The chemical makeup of the material itself also matters. Organisms need both carbon for energy and nitrogen for building proteins. The ideal ratio for efficient decomposition is roughly 30 parts carbon to 1 part nitrogen. Woody, carbon-heavy materials like sawdust or dried leaves decay slowly on their own. Nitrogen-rich materials like food scraps or fresh grass clippings break down faster. Mix them at that 30:1 ratio and decomposition accelerates dramatically, which is the basic principle behind composting.
What Decay Produces
As organisms consume dead material, they release carbon dioxide and water vapor back into the atmosphere while extracting nutrients for their own growth. Globally, soil respiration (the CO₂ released by decomposers and plant roots combined) averages about 93 billion metric tons of carbon per year. That’s more than ten times the carbon released by burning fossil fuels annually, though under natural conditions this release is balanced by new plant growth absorbing CO₂ back.
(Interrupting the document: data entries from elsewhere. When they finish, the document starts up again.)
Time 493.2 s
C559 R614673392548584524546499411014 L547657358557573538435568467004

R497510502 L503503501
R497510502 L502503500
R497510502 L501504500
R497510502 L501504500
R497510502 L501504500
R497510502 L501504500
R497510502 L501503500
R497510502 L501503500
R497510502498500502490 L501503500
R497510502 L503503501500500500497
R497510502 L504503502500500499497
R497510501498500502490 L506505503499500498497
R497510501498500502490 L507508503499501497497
Not all organic matter gets fully broken down. Some of it transforms into humus, a dark, stable material that gives rich soil its characteristic color and spongy texture. Humus forms through a process called humification, where microbial enzymes catalyze chemical reactions that link small organic fragments into larger, more resistant molecules. These molecules contain specific chemical structures, including acidic groups and ring-shaped carbon arrangements, that make them resistant to further decomposition. Humus can persist in soil for decades to centuries, slowly releasing nutrients and improving soil structure by helping it retain water and air.
Decomposition in Animals
Animal decomposition follows a more dramatic and predictable sequence than plant decay. When an animal dies, the process begins from the inside out. Bacteria already living in the intestines start digesting the gut wall itself, eventually breaking through into surrounding organs. The body’s own digestive enzymes, freed from their normal containment, spread through tissues and accelerate the process. Enzymes inside individual cells are also released as cells die, dissolving tissue from within.
Within roughly 10 to 20 days in warm conditions, the body collapses from its bloated state into a flattened mass with a creamy consistency. Exposed surfaces turn black, and large volumes of fluid drain into the surrounding soil. Insects, particularly fly larvae, consume the bulk of the soft tissue, generating enough metabolic heat to noticeably raise the body’s temperature. For larger animals in temperate climates, complete skeletonization typically takes over a year. Research on human remains in outdoor Canadian environments found that no bodies were fully skeletonized in under twelve months, and the rate became highly unpredictable after the initial bloating phase due to variation in temperature, insect access, and moisture.
Why Decay Matters for Ecosystems
Without decomposition, every nutrient on Earth would eventually become trapped in dead tissue, and living systems would grind to a halt. Decay is the mechanism that closes the loop. Carbon that a tree absorbed from the atmosphere over decades gets returned to the air and soil when that tree falls. Nitrogen that an animal consumed through its diet gets cycled back into the soil when it dies, where plant roots can absorb it again.
This cycling also has practical implications for anyone who gardens, farms, or composts. Finished compost has a carbon-to-nitrogen ratio near 10:1, down from the starting ratio of 30:1, because so much carbon has been lost as CO₂ during the process. What remains is a concentrated, nutrient-dense material that functions much like natural humus, improving soil fertility and structure. Understanding decay, in other words, isn’t just academic. It’s the foundation of how soil stays productive and how ecosystems sustain themselves over time.